But then someone told him about an experimental operation. Holcomb decided to take a chance. By the time of his operation, his vision had become so bad that a nurse had to take his hand to guide him to the operating room. Afterward, though, Holcomb stepped into a new world.

"It was like looking at life on high definition TV," he says of the successful 2007 procedure. "I walked outside and I could see the leaves on the trees. It was incredible."

Canadian: We can't wait for our athletes to shine

Will Holcomb's personal journey end with another incredible sight -- gold for the U.S. men's bobsled team? His story is one of many storylines for sports fans to watch when the Winter Olympics opens February 12 in Vancouver.

The games are taking place amid a global recession. But organizers say they expect the usual Olympic extravagance: Five thousand athletes will compete in 86 medal events over 17 days for an estimated 3 billion global television viewers.

The city of Vancouver is bubbling with anticipation, says Leslie Bolt, a city spokeswoman.
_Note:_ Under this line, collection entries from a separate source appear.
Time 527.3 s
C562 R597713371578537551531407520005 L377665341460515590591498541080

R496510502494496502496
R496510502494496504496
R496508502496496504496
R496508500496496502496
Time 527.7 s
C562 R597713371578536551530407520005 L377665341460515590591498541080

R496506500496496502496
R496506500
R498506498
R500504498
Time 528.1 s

City officials have draped 6,000 Olympic banners around downtown buildings, and local television, radio and newspapers are filled with Olympic chatter.
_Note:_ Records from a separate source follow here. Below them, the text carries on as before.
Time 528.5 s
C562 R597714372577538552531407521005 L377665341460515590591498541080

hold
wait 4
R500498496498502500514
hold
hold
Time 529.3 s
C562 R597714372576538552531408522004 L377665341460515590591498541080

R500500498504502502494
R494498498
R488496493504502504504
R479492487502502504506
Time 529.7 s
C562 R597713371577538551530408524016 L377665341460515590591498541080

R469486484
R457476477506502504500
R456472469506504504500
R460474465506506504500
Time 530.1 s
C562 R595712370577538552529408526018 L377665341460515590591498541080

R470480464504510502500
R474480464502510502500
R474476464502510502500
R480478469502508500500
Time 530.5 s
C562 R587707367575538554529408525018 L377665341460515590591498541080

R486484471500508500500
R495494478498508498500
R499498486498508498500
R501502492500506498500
"People who live here are starting to see the city transformed," Bolt says. "We're starting to get the look of the games."

The Olympics has special significance this year because Canadian athletes will be competing in front of hometown crowds, Bolt says.

"We can't wait to see them shine," Bolt says. "We're feeling great about our athletes. We're supporting Canadian athletes, regardless of how they do."

Ron Judd, author of "The Winter Olympics: An Insider's Guide to the Legends, the Lore and Events of the Games," says this year's games open amid a somber backdrop. There's a global recession and even the city of Vancouver struggled to meet its budget.

Yet Judd, who has covered six Olympics as a journalist, says all the pre-games worries seems to evaporate once a host country like Canada greets the world during opening ceremonies.

"It's amazing to see the passion of the host country," Judd says. "They're in the eyes of the world for the first, and maybe last time."

So are the athletes, and the pressure can be enormous, Judd says. Unlike, say, a NFL player who loses the Super Bowl, there is often no next year for Olympic athletes, Judd says.

"With the Olympics, it's often a one-shot thing," Judd says. "They've worked their whole life for two or three minutes that can make or break them."

National teams feel the pressure, too. Judd expects the typical winter games' powerhouses -- Canada, Germany -- to do well. But he also says the U.S. men's and women's team looks formidable.

He says the U.S. team might even surprise people by doing well in events like the biathlon and cross-country skiing.

"For the first time, if the U.S. doesn't win a medal in any of those events, it will be an actual disappointment," Judd says.

Of course, ice hockey will be a focus for the games. The Canadians are the favorites with their men's and women's teams, Judd says.

But there's going to be one new hockey wrinkle this year: The men's hockey games will be played on an NHL-sized rink, which is 15 feet narrower, Judd says.

And there couldn't be an Olympics without some kind of controversy. Judd says Olympics officials promised to get more aggressive about going after athletes who dope, but athletes have been trying to beat doping tests for decades, he says.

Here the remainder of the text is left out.